October 15

Chapter 5- When in Doubt, Shut Your Mouth and Take a Breath

Such good advice! Shut Your Mouth- I need to heed this more often πŸ™‚ Often times we escalate the problems just by talking, even if we are talking in a calm tone of voice.

“Just Breathe” is a phrase I have seen many times over that past few years. It is a phrase told to people who are grieving, to help them through difficult times. We tell it to people frequently when they are melting down. We may even tell it to ourselves when we have to deal with people who are dis-regulated, as a reminder to say calm ourselves. Our bodies and brains require oxygen to allow our systems to work properly. We know that when we are melting down or “flipping our lids” our brains are not working to their full capacity. Simply taking a few deep breaths can help get our brains back on track and thinking once again.

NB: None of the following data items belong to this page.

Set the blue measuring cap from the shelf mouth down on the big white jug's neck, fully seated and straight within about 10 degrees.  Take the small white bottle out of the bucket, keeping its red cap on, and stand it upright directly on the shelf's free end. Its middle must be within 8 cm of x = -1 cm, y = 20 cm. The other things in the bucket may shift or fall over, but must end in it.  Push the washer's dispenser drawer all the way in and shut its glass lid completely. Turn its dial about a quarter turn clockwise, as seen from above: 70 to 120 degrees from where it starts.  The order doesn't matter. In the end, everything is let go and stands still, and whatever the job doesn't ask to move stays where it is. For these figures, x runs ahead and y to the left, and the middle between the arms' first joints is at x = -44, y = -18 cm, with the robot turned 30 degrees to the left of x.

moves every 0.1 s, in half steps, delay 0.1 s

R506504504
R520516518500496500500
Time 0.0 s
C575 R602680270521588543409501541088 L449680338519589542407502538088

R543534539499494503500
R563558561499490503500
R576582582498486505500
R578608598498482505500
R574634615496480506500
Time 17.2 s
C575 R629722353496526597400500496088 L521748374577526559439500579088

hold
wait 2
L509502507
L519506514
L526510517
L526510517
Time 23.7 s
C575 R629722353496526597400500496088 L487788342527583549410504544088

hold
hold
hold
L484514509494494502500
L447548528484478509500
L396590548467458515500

Pete’s Practice brings us on a journey to determine our triggers within a classroom/school setting. He also makes the comment that there triggers are going to present themselves and we shouldn’t be surprised that they are happening. What we should do is spend time preparing for them so that when the time comes, we are able to deal with them effectively and in a calm manner that does not escalate the situation further.

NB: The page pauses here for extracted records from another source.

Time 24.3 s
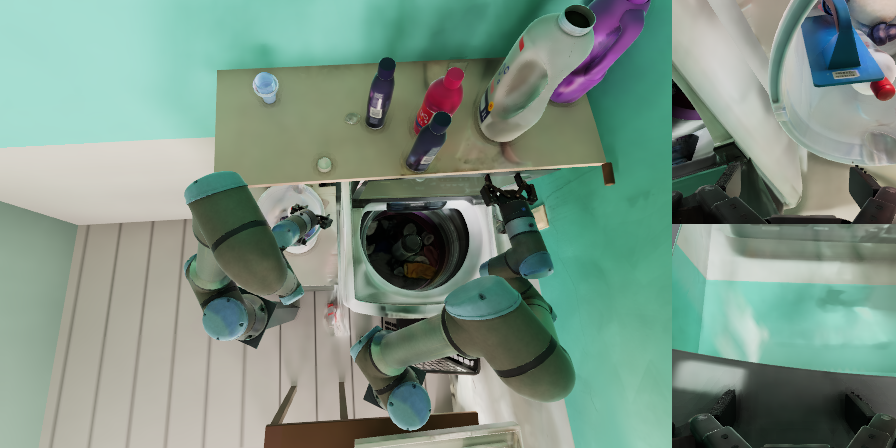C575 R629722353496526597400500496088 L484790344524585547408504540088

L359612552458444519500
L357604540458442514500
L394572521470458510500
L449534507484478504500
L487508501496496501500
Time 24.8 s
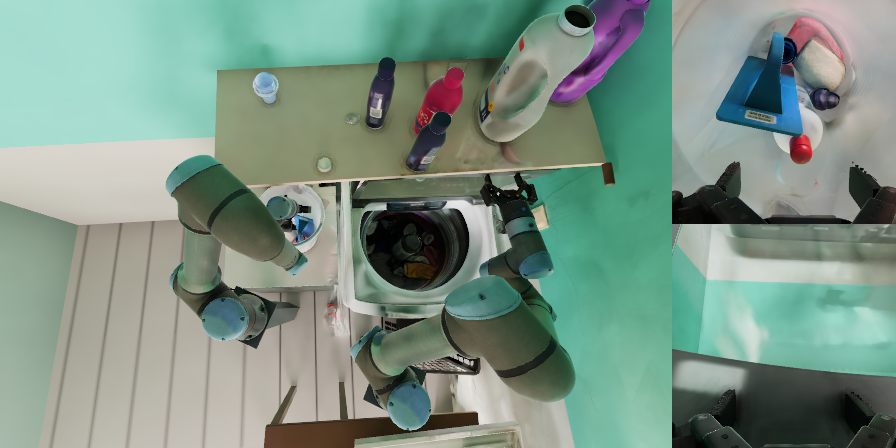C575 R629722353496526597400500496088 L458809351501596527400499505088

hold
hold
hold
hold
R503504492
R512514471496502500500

What inner peace activities do you do to help you when the time comes to respond to an escalated situation?

For me, simply exercising regularly is very helpful. It helps me get the tension out of my body and allows me to be flooded with oxygen and energy. Maybe following the breathing activity outlined by Kristin at least three times a week would help as well. Maybe it would center my thoughts and emotions better so that I can come to a trigger and have a better chance of making it through to the other side with all involved unscathed.

 

My Goal from this chapter- complete the breathing activity on Monday, Wednesday and Friday after karate or the boys are in bed. Write about how this makes you feel after 1 week, 2 weeks, etc. Try this for a month and continue if you find it has helped.

 

Could you write yourself a goal to help you better respond in frustrating situations?

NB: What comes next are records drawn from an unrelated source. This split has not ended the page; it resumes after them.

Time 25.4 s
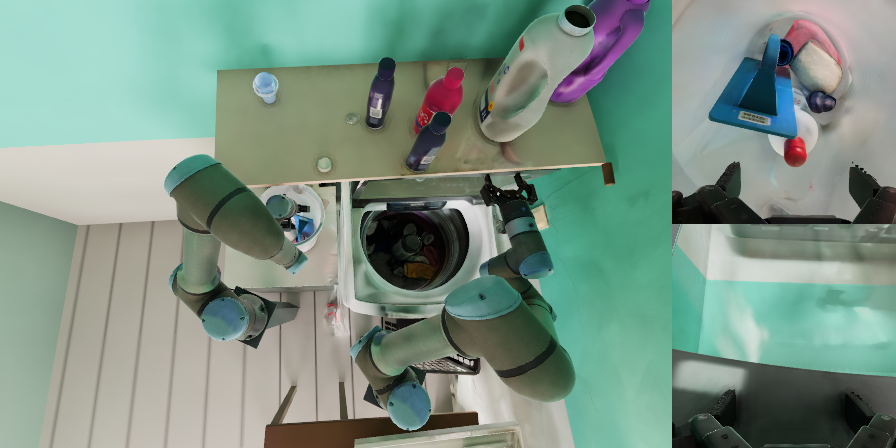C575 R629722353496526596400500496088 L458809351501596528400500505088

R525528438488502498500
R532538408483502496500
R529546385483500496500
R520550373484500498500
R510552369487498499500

Posted October 15, 2017 by tiebcmembers in category Fostering Resilient Learners

4 thoughts on “Chapter 5- When in Doubt, Shut Your Mouth and Take a Breath

  1. Rhonda

    This isn’t exactly inner peace but when the time comes to respond to an escalated situation, I fall back onto my CPI – non-violent crisis intervention – training which has come in handy many times throughout my career. My shoulders go back, my hands go flat by my sides, I put one foot in front of the other and understand that this is not about me. I love to be outside and know that this is where I get filled up in order to be able to deal with these situations. Hiking in the clean mountain air, marvelling at mother nature and enjoying the peace. To help me better respond in frustrating situations, I need to continue my own self-care. I found myself doing work – in my head – while hiking this weekend. Yikes! I would like to be more mindful while hiking in order to enjoy the hiking and thus be prepared to work at work.

    Reply
    1. tiebcmembers (Post author)

      One of the times when I catch myself thinking about work is usually when in the shower! That’s when I forget if I have even shampooed my hair! One thing that I really need to work on is calming myself before getting involved in escalated situations. I find that I get sucked in so easily. Taking a breath and shutting my mouth has been working well in situations with my son, helping us to have way better mornings together πŸ™‚

      Reply
  2. Maureen

    When working with a student or adult in a crisis, I think I do a good job with staying calm, listening and breathing. I find myself, someitmes at a loss for words, but know that just being there for them is good enough. Through CPI training, I realized it is the debrief after the situation that is so important. Important for learning and imporant to understand how to move forward and know what you did was good enough.

    I was recently in a situation where I was asked to meet with the admin team. I didn’t think anything of it as I meet with them often. I took in my notebook and pen and was ready to help with whatever it was we were going to talk about. Well the topic was me. I was shocked. I have had some changes in my life and thought I was doing okay. Apparently I wasn’t as my colleagues had noticed that I wasn’t myself. I needed time to reflect, debrief and breathe. I noticed that I wasn’t exercising as much and was out of routine. For me, having my own routine which includes exercise, helps me stay focused and help others. I guess I don’t hide as good as I think I do and I am grateful for colleagues and friends that help me listen, reflect and breathe through my own life and changing circumstances.

    Reply
    1. tiebcmembers (Post author)

      I had a similar situation a few years ago after my step-father passed away suddenly. We went back for the funeral where I tried to be the rock my Mom needed and when I got back home again, I went straight back into work. I did not give myself the time I needed to fully grieve my step-dad. Things at work did not go well for me. I was testy and unfocused. I really struggled to keep myself in check. Finally I decided that enough was enough. It was time to take care of myself and let myself grieve. I ended up taking off a month on a stress leave. During this time, I let myself grieve. I talked with a counselor, took time to write my feelings down and enjoyed some time with my family. It makes me realize how important it is to take care of myself in order to work with others to the best of my ability.